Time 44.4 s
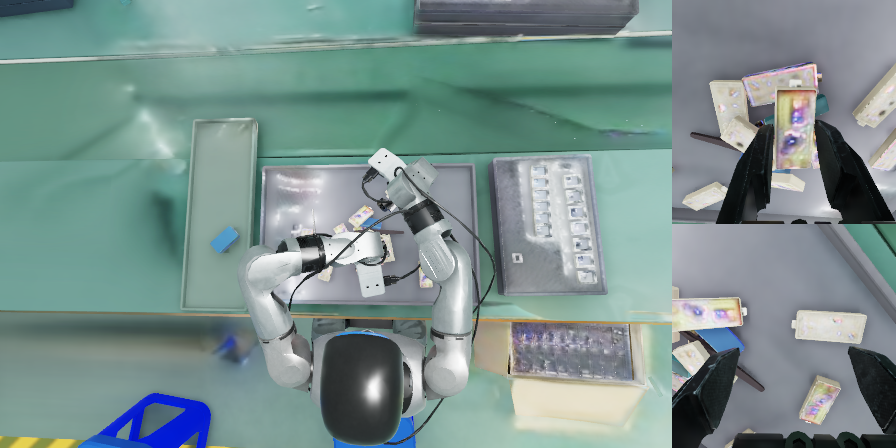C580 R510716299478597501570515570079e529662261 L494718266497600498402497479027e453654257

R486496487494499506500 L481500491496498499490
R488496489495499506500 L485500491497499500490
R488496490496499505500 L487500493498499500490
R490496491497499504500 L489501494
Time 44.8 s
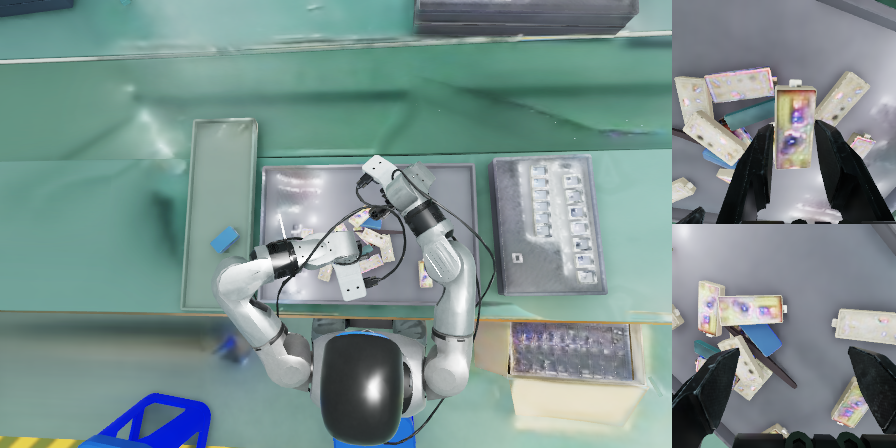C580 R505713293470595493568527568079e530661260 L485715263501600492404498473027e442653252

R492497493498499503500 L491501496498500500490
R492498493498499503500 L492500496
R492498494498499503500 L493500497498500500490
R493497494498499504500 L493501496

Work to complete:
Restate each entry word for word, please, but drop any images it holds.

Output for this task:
Time 44.4 s
C580 R510716299478597501570515570079e529662261 L494718266497600498402497479027e453654257

R486496487494499506500 L481500491496498499490
R488496489495499506500 L485500491497499500490
R488496490496499505500 L487500493498499500490
R490496491497499504500 L489501494
Time 44.8 s
C580 R505713293470595493568527568079e530661260 L485715263501600492404498473027e442653252

R492497493498499503500 L491501496498500500490
R492498493498499503500 L492500496
R492498494498499503500 L493500497498500500490
R493497494498499504500 L493501496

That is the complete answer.